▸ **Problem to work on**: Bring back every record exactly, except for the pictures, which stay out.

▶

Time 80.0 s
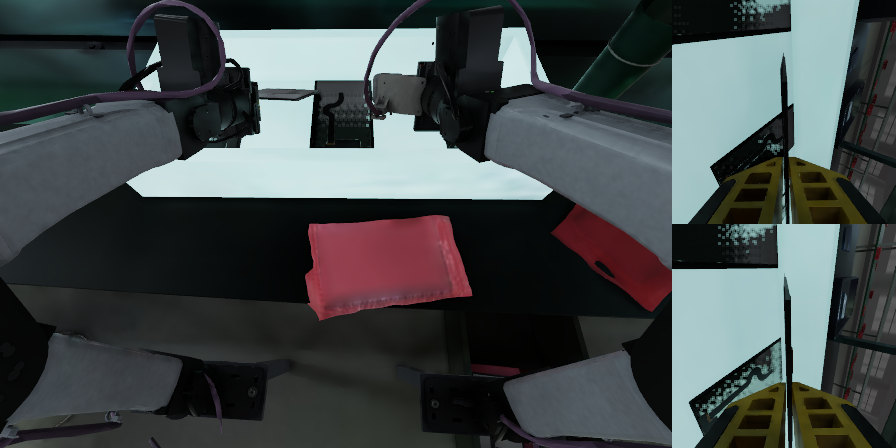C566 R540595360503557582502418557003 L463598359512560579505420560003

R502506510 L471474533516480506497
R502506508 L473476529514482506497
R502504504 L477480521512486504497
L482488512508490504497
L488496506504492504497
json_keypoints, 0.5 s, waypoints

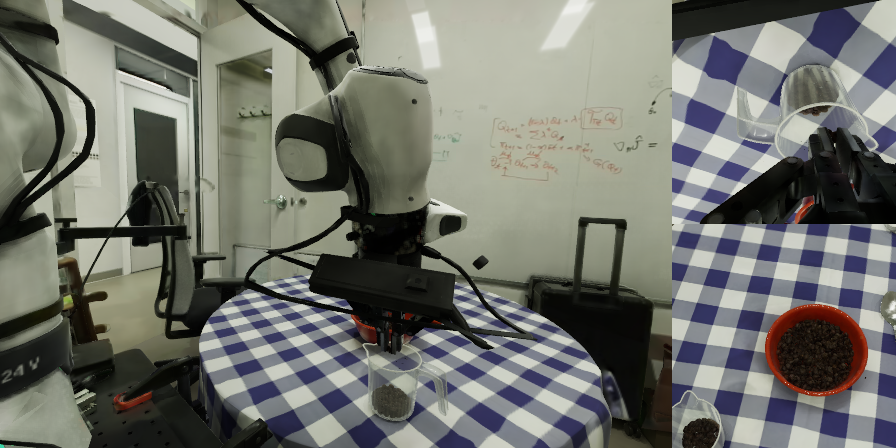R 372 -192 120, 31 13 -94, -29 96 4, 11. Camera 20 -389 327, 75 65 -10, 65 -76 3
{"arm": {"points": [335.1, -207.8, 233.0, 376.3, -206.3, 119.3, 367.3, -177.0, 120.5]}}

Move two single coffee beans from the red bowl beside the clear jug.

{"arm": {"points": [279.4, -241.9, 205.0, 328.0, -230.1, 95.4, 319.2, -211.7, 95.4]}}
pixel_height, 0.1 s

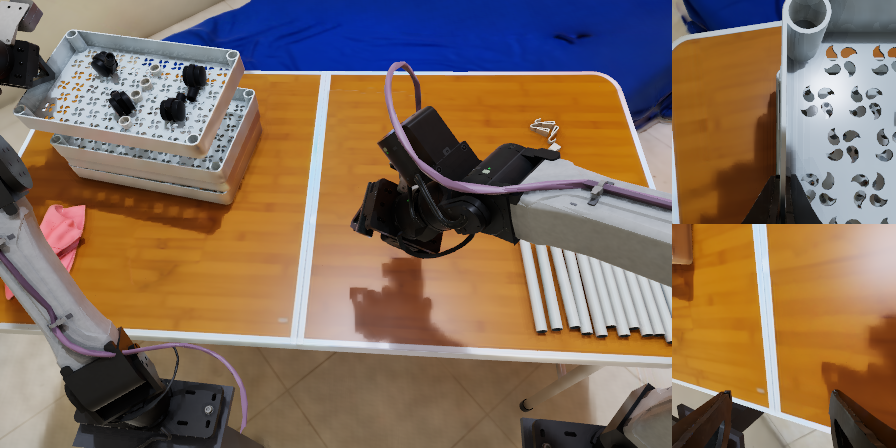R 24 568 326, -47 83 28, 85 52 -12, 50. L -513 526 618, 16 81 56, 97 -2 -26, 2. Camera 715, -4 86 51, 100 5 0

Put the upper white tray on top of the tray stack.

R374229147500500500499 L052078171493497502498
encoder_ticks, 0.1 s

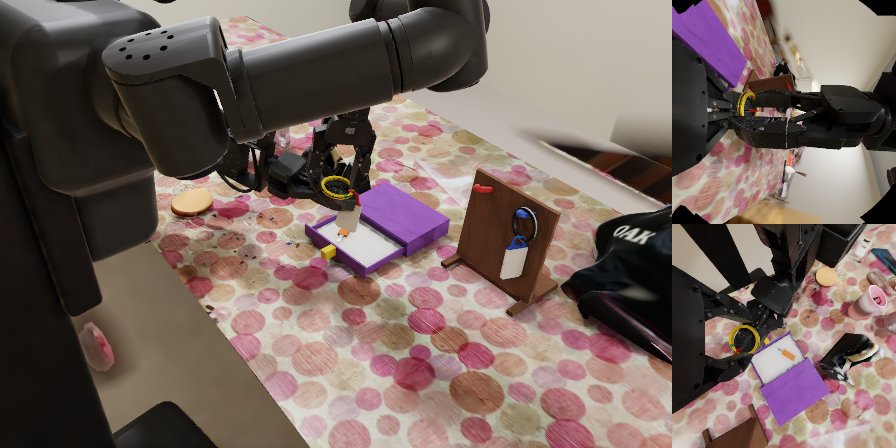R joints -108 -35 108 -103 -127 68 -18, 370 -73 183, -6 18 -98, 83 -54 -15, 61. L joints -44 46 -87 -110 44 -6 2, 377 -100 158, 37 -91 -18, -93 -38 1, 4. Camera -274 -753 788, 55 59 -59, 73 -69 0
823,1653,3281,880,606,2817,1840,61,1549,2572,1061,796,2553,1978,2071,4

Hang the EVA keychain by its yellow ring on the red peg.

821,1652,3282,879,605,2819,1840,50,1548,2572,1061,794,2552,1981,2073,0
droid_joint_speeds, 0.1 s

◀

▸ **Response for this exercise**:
Time 80.0 s
C566 R540595360503557582502418557003 L463598359512560579505420560003

R502506510 L471474533516480506497
R502506508 L473476529514482506497
R502504504 L477480521512486504497
L482488512508490504497
L488496506504492504497
json_keypoints, 0.5 s, waypoints

R 372 -192 120, 31 13 -94, -29 96 4, 11. Camera 20 -389 327, 75 65 -10, 65 -76 3
{"arm": {"points": [335.1, -207.8, 233.0, 376.3, -206.3, 119.3, 367.3, -177.0, 120.5]}}

Move two single coffee beans from the red bowl beside the clear jug.

{"arm": {"points": [279.4, -241.9, 205.0, 328.0, -230.1, 95.4, 319.2, -211.7, 95.4]}}
pixel_height, 0.1 s

R 24 568 326, -47 83 28, 85 52 -12, 50. L -513 526 618, 16 81 56, 97 -2 -26, 2. Camera 715, -4 86 51, 100 5 0

Put the upper white tray on top of the tray stack.

R374229147500500500499 L052078171493497502498
encoder_ticks, 0.1 s

R joints -108 -35 108 -103 -127 68 -18, 370 -73 183, -6 18 -98, 83 -54 -15, 61. L joints -44 46 -87 -110 44 -6 2, 377 -100 158, 37 -91 -18, -93 -38 1, 4. Camera -274 -753 788, 55 59 -59, 73 -69 0
823,1653,3281,880,606,2817,1840,61,1549,2572,1061,796,2553,1978,2071,4

Hang the EVA keychain by its yellow ring on the red peg.

821,1652,3282,879,605,2819,1840,50,1548,2572,1061,794,2552,1981,2073,0
droid_joint_speeds, 0.1 s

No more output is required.